「時の行路」映画 製作・上映推進会議のブログ

このブログは、田島一さんの小説『時の行路』映画製作・上映推進会議の事務局からの情報をお届けします。すべての労働者が人間としての誇りと希望の持てる働き方ができる社会をつくるために、一人ひとりがプロデューサーとして参加していただき、多くの人たちの力で映画化を実現させましょう。

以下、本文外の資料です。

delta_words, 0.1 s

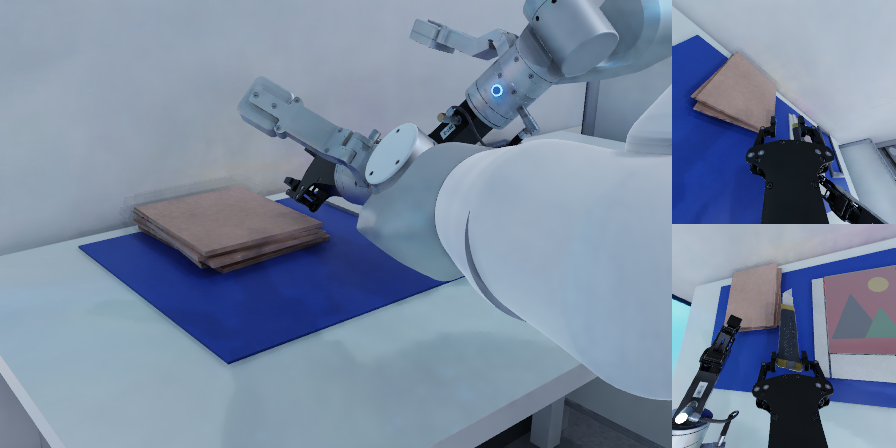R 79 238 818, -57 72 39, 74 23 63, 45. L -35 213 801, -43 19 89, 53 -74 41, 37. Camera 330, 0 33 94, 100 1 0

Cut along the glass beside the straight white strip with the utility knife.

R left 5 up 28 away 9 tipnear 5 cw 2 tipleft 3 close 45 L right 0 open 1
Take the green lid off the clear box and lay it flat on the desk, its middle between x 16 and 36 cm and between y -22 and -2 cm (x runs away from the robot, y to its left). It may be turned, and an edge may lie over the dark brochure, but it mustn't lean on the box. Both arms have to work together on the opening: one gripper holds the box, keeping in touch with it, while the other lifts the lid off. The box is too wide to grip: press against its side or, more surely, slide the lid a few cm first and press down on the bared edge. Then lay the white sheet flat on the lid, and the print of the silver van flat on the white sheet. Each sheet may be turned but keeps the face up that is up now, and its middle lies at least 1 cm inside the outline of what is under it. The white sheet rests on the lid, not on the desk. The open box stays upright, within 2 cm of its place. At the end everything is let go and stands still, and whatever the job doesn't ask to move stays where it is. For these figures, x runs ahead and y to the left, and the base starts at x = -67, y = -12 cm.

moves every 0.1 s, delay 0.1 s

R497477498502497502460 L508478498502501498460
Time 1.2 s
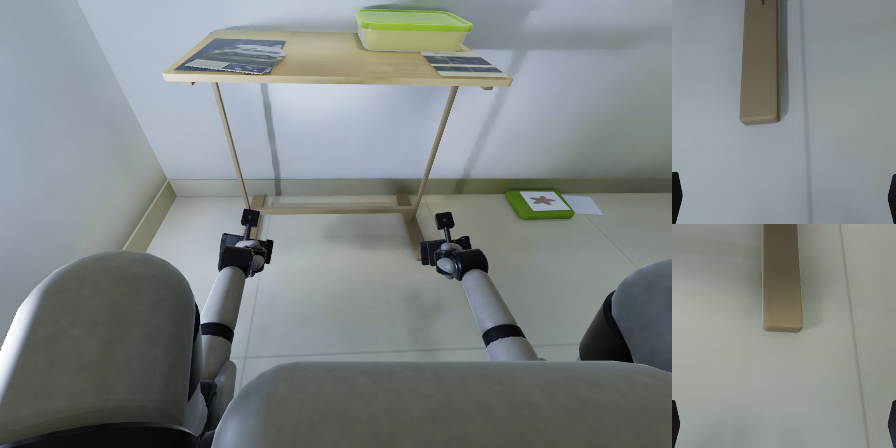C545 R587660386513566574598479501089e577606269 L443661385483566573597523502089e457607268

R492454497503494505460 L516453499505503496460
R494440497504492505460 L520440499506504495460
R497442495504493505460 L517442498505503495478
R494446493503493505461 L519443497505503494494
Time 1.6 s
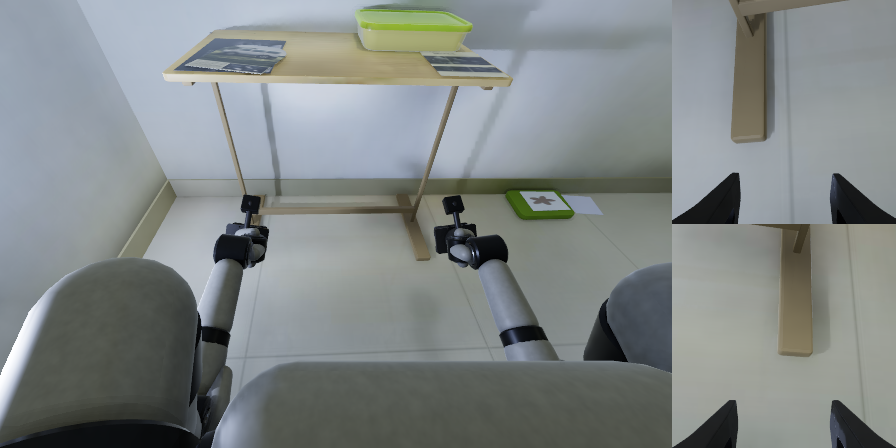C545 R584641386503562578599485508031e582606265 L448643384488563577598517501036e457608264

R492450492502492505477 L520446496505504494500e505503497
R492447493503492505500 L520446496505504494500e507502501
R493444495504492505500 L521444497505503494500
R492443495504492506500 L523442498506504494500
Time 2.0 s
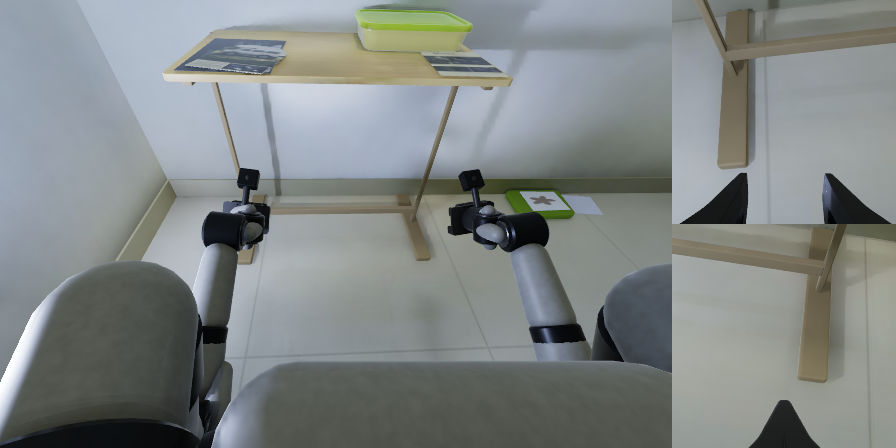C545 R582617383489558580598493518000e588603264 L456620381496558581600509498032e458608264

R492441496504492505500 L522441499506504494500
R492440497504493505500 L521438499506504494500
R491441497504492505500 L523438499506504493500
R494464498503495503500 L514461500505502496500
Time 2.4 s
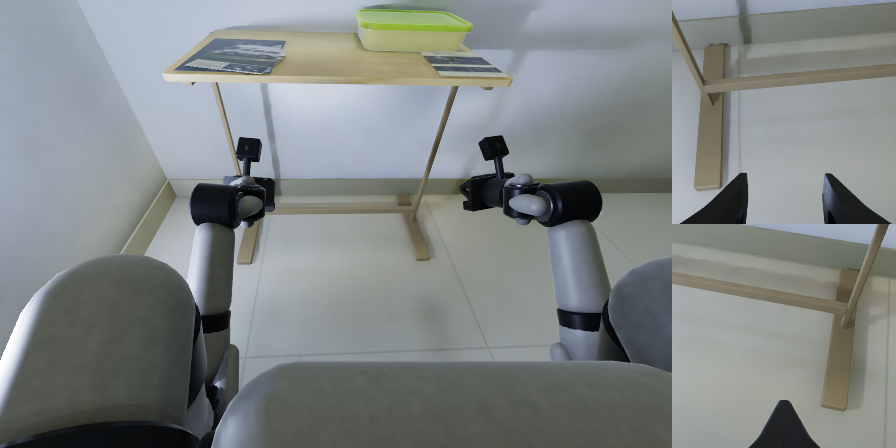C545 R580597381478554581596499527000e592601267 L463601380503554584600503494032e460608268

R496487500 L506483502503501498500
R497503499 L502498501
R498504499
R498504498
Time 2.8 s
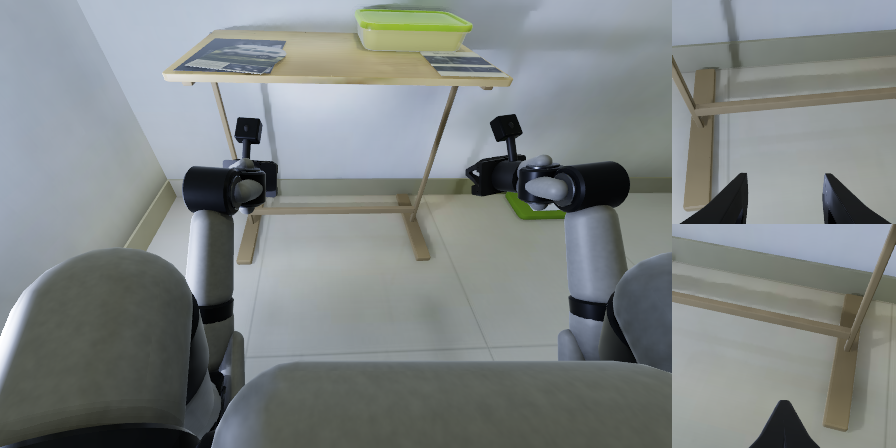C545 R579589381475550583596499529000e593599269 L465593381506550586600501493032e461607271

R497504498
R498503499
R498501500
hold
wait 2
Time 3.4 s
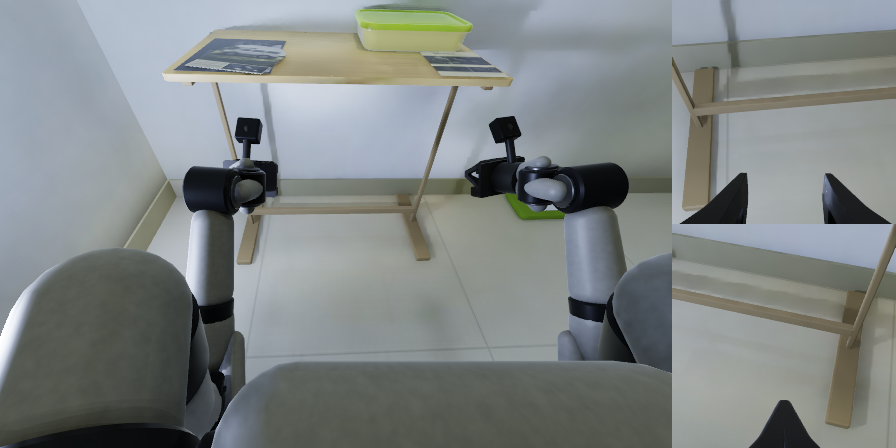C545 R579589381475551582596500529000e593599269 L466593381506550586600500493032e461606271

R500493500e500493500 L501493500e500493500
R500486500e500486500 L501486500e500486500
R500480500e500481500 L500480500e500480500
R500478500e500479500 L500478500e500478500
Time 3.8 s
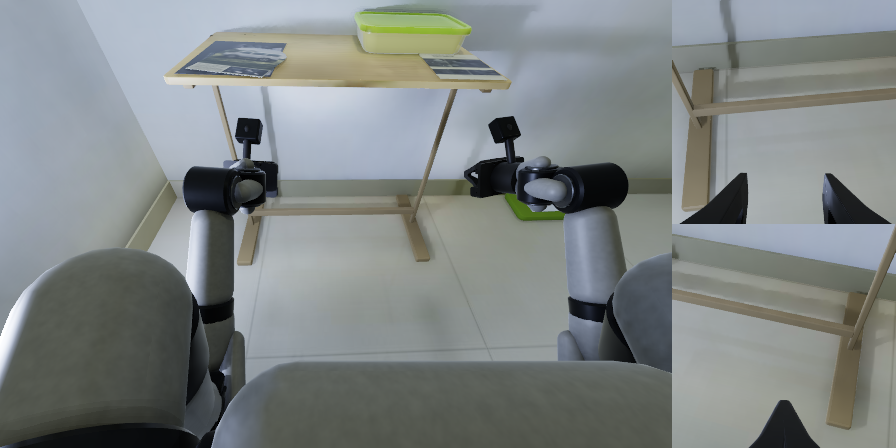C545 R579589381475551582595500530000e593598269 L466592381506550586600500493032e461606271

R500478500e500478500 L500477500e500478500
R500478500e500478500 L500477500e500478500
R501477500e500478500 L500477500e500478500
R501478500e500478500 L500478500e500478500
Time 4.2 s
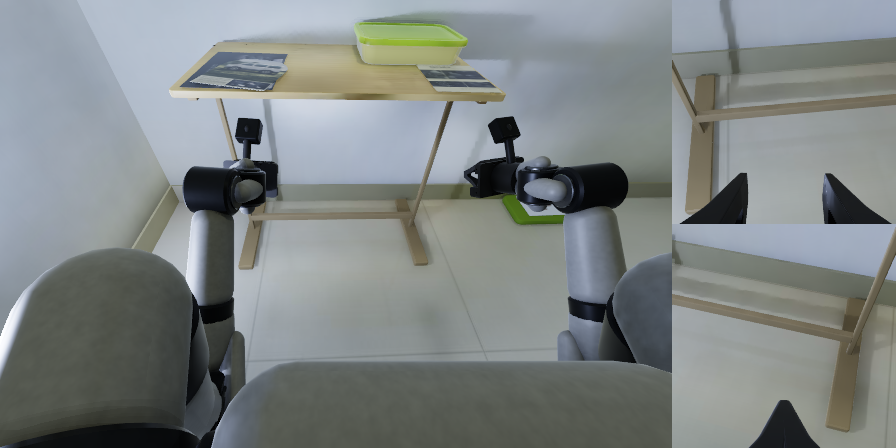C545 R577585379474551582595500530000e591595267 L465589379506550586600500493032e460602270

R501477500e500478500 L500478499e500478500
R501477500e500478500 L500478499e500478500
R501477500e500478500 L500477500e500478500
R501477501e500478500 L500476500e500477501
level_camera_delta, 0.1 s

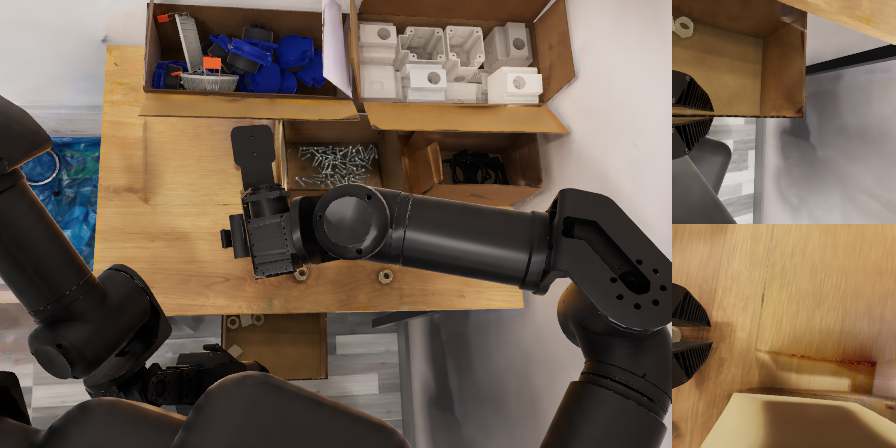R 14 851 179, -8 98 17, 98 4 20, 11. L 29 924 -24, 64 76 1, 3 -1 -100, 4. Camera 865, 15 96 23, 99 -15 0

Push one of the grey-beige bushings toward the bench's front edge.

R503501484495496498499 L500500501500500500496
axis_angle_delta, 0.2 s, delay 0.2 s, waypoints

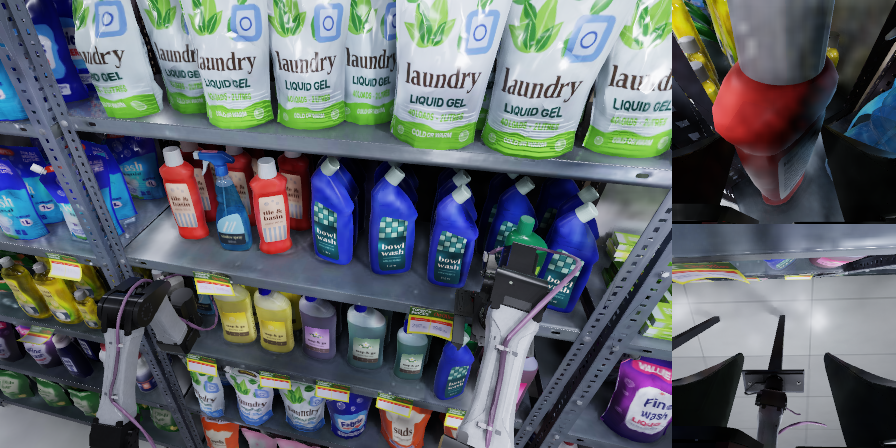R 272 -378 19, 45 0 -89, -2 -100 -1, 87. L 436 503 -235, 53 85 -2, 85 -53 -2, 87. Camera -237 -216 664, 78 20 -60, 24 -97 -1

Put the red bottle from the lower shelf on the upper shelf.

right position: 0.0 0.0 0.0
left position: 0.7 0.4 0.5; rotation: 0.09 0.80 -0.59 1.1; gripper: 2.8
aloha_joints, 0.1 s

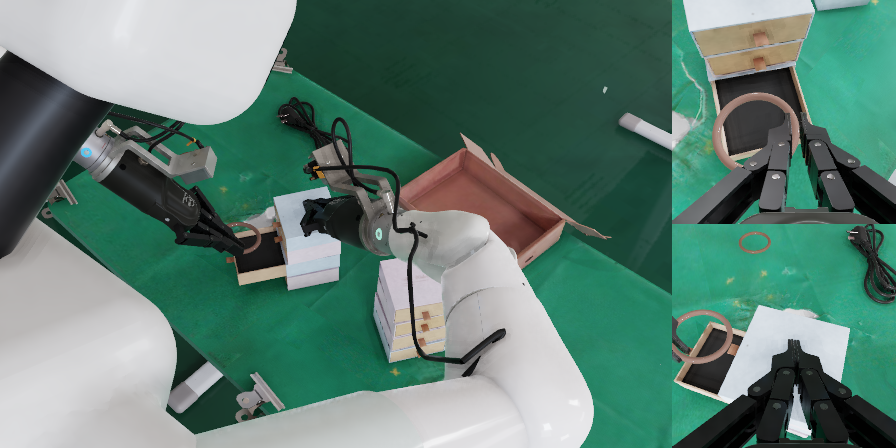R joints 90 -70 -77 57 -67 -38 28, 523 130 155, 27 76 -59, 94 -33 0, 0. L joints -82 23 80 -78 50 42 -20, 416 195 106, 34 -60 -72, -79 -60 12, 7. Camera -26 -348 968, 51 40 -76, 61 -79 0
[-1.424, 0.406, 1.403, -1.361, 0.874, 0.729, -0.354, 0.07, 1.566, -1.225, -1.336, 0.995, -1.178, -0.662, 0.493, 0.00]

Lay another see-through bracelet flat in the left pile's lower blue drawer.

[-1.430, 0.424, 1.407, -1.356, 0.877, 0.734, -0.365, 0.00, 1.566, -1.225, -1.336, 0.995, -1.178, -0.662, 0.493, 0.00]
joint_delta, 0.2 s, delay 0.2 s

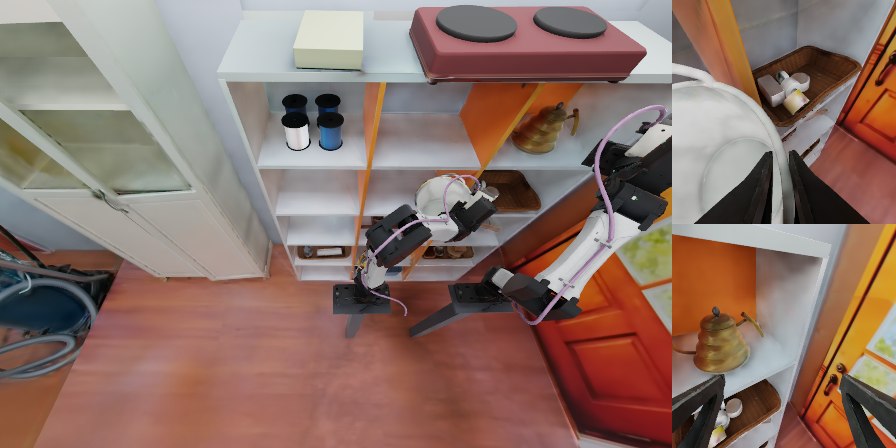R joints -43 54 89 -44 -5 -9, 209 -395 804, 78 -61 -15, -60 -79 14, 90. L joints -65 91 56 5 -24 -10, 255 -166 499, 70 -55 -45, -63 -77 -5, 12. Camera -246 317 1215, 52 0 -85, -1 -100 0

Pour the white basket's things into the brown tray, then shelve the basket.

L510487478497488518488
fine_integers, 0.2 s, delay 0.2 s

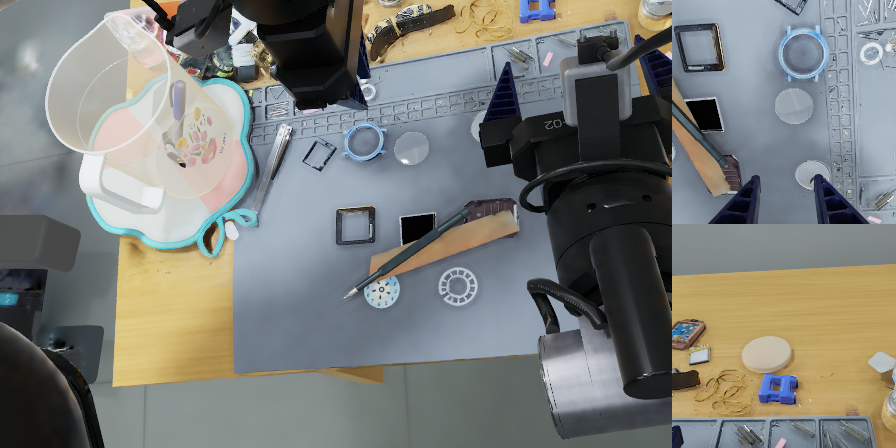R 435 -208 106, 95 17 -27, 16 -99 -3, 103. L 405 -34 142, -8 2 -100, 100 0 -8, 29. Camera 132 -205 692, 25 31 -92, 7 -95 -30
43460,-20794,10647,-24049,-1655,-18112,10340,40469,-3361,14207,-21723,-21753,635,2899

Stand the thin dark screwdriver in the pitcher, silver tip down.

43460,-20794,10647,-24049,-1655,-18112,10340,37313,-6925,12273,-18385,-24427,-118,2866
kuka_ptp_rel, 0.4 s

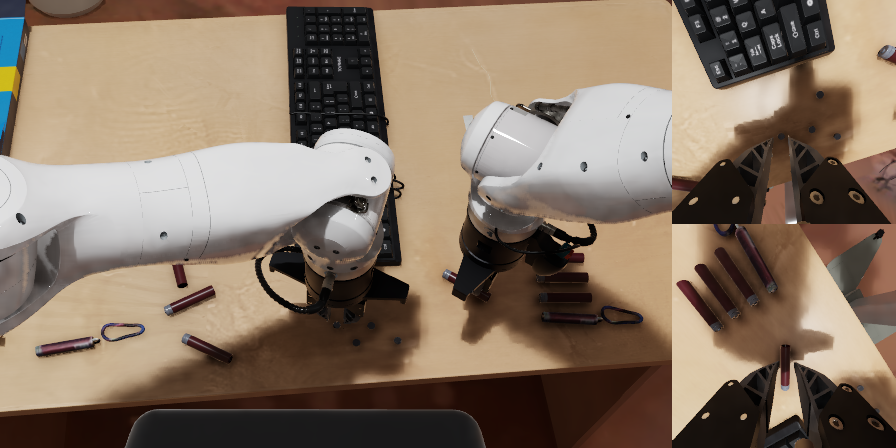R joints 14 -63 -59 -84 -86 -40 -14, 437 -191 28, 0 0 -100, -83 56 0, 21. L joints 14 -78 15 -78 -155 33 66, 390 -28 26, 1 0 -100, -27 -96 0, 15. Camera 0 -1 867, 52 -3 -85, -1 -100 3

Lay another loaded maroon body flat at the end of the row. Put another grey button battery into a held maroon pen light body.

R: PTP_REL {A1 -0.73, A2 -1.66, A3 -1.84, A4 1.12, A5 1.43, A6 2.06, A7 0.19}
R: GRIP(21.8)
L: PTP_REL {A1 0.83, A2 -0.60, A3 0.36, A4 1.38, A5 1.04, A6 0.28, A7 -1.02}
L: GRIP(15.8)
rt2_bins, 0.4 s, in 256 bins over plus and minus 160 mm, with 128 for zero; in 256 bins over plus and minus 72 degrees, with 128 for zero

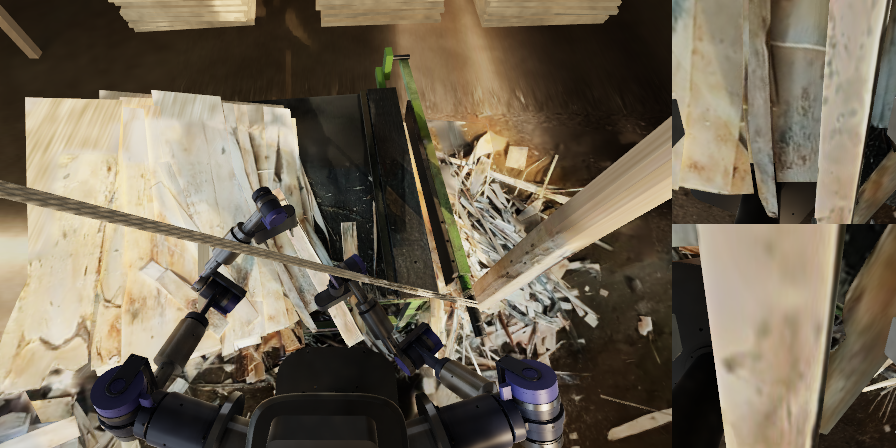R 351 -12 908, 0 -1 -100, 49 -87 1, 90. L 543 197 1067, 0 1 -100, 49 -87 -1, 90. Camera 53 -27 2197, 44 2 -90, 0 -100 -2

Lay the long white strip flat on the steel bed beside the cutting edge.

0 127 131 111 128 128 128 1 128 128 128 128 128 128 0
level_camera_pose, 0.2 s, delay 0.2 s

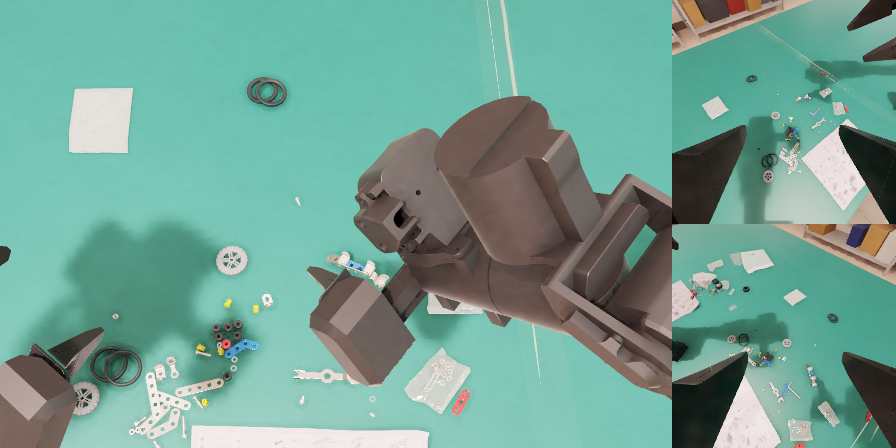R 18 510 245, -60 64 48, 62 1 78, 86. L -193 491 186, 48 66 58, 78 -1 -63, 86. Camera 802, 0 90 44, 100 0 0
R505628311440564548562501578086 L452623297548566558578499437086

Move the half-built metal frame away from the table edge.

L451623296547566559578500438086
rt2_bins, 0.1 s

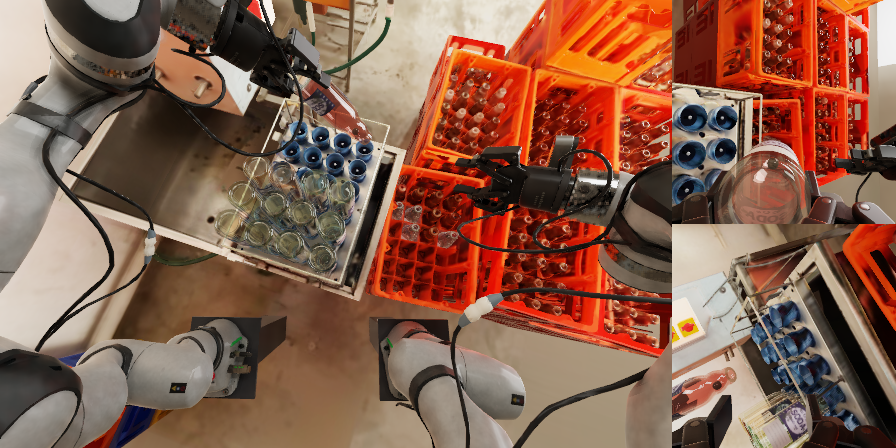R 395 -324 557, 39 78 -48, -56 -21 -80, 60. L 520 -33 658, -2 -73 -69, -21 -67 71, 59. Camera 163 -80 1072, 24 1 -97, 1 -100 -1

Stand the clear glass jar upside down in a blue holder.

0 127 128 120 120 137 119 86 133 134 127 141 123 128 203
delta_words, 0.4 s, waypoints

ワタミ創業者、過労自殺遺族に”働くのは悪いことか”と発言

 しんぶん赤旗3月15日号の3面に上記記事が出ていましたので紹介します。

 13日の参院予算委員会中央公聴会で、目を疑いました。「働き方改革」を

めぐる公述人質疑で、自民党からワタミ創業者の渡辺美樹議員が質問に立った

のです。同日の公述人には、過労自殺で夫を亡くした中原のり子氏(東京

過労死を考える家族の会代表)らが出席していました。

 居酒屋チエーン「和民」を展開するワタミでは、2008年6月、入社2か月の

女性社員=当時(26)=が自殺。時間外労働が付き140時間を超える過酷な

長時間労働が原因だったとして、12年に労災が認められています。

 渡辺氏は質疑で、「私も愛する社員を亡くした」と強調したあと、「国会の

議論を聞いていると、働くということが悪いことのようだ」「国を挙げて

”働くな、働くな”というようではいけない」などと発言。「働くということ」

について質問しました。

 公述人の東京過労死を考える家族の会代表の中原のり子さんは、「仕事と

命を比べれば命を大切にすべきだ」と答えました。

 渡辺氏はさらに、長時間労働をいっそう深刻化するとして過労死遺族らが

強く反対している高度プロフェッショナル制度について、希望する労働者も

いるとして導入を主張しました。

 働く人の命を奪う長時間労働が深刻な問題になる中、国会の議論を「働く

ということが悪いことのようだ」と愚弄し、高プロ制度の導入を歓迎する

渡辺氏。「愛する社員」を亡くした反省は本当にあるのでしょうか。よりに

よって”ブラック企業”の創業者をこの問題の質疑に立たせた、自民党の見識

も問われます。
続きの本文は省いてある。